Data Poisoning Attacks: How Training Data Becomes an Attack Surface
If an attacker can influence your training data, they can influence your model. Learn how data poisoning and backdoor attacks work — and how to defend your ML supply chain.
Most AI security attention goes to inputs and outputs at inference time. But there is an earlier, quieter attack surface that can be far more damaging: the training data itself. If an adversary can influence what your model learns, they can influence what it does — long before anyone sends a single malicious prompt.
What is data poisoning?
Data poisoning is the deliberate manipulation of training data to corrupt a model's behavior. Because modern models are trained on enormous, often web-scraped datasets, attackers don't need to control everything — influencing a small, carefully chosen slice can be enough.
Availability attacks
The goal is to degrade overall performance — making the model less accurate or less reliable across the board. These are blunt but effective against systems that retrain on untrusted data.
Targeted and backdoor attacks
Far more insidious, these leave the model performing normally on almost all inputs while embedding a hidden behavior. A backdoor is a trigger — a specific phrase, pattern, or pixel arrangement — that makes the model produce an attacker-chosen output. The model passes every benign test, then misbehaves precisely when the trigger appears.
A backdoored model is the hardest kind of compromise to find: it looks perfectly healthy until the attacker decides otherwise.

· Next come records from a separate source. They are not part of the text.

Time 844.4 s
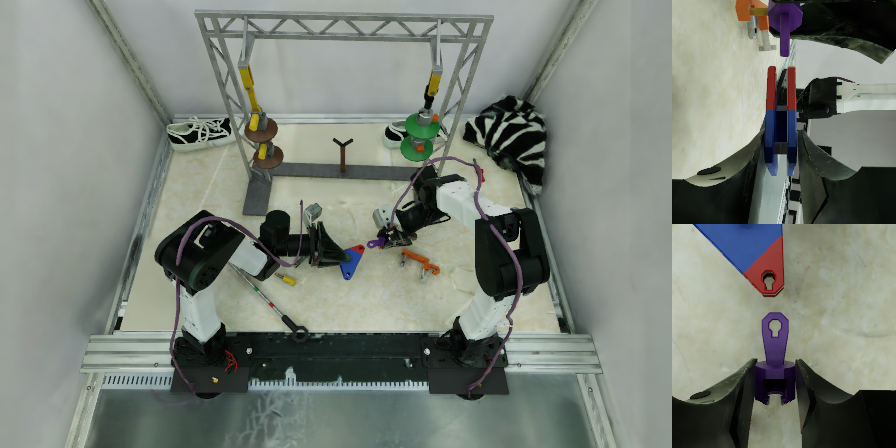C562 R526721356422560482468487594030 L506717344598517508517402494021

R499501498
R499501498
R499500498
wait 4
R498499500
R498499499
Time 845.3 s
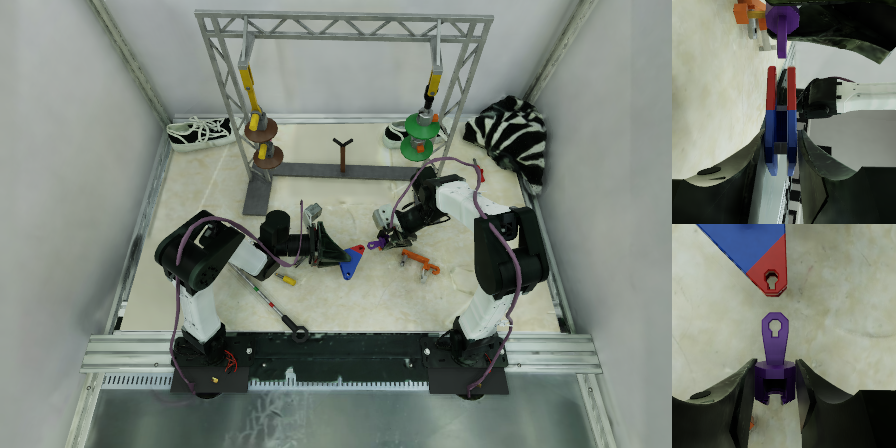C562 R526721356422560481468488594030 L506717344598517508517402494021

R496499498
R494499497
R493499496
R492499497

Where poisoning enters the supply chain
- Web-scraped corpora: attackers seed malicious content where they know crawlers will collect it.

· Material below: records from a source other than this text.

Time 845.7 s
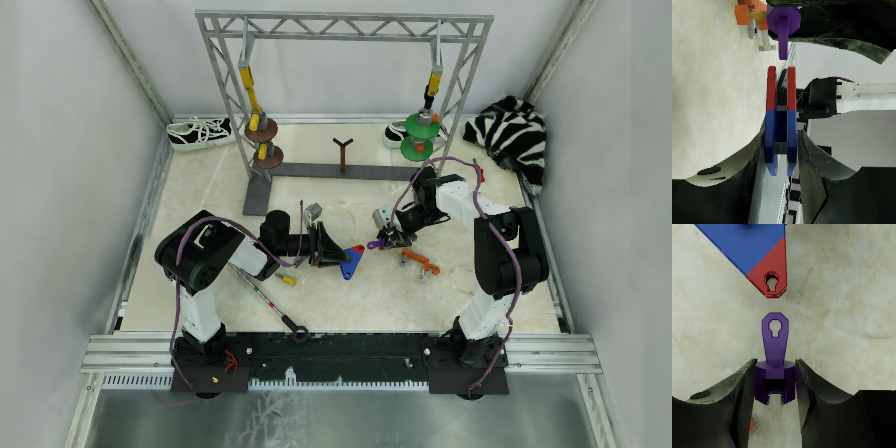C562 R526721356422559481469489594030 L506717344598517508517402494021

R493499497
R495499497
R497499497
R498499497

- Crowdsourced labels: compromised or malicious annotators corrupt ground truth.
- Third-party datasets and models: fine-tuning on an unvetted checkpoint inherits whatever was baked in.

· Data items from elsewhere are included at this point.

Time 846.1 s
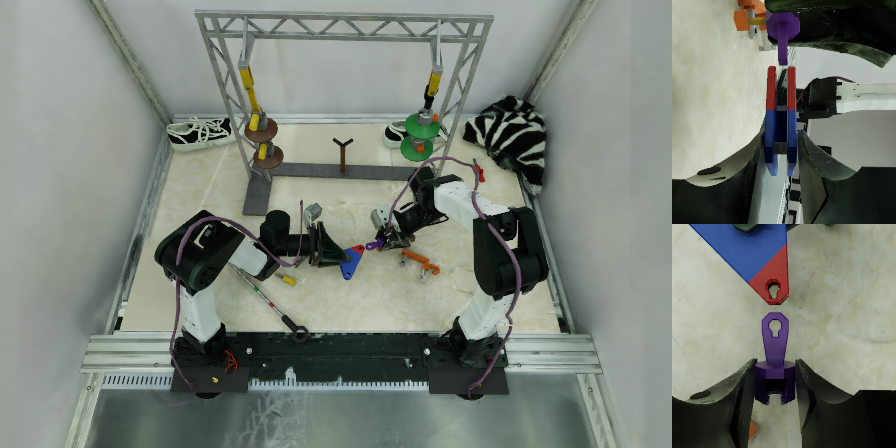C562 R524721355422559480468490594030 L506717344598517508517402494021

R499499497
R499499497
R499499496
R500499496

- Feedback loops: systems that learn from user interactions can be steered by coordinated abuse.
- RAG indexes: poisoning the knowledge base changes answers without touching the model weights.
Defending the ML supply chain
- Know your provenance: track where every dataset and model artifact came from, and treat unverified sources as untrusted.
- Vet and validate data: apply anomaly detection and statistical checks to spot manipulated samples before training.
- Scan for backdoors: test models with trigger-hunting techniques and behavioral probes, not just accuracy metrics.
- Pin and sign artifacts: use integrity checks and signing so a swapped or tampered model is detectable.
- Isolate feedback: rate-limit and filter data that flows from users back into training.
The takeaway
Your model is only as trustworthy as the data and components it was built from. Extending security to the ML supply chain — provenance, validation, and integrity — is what keeps a poisoned sample from quietly becoming a production backdoor.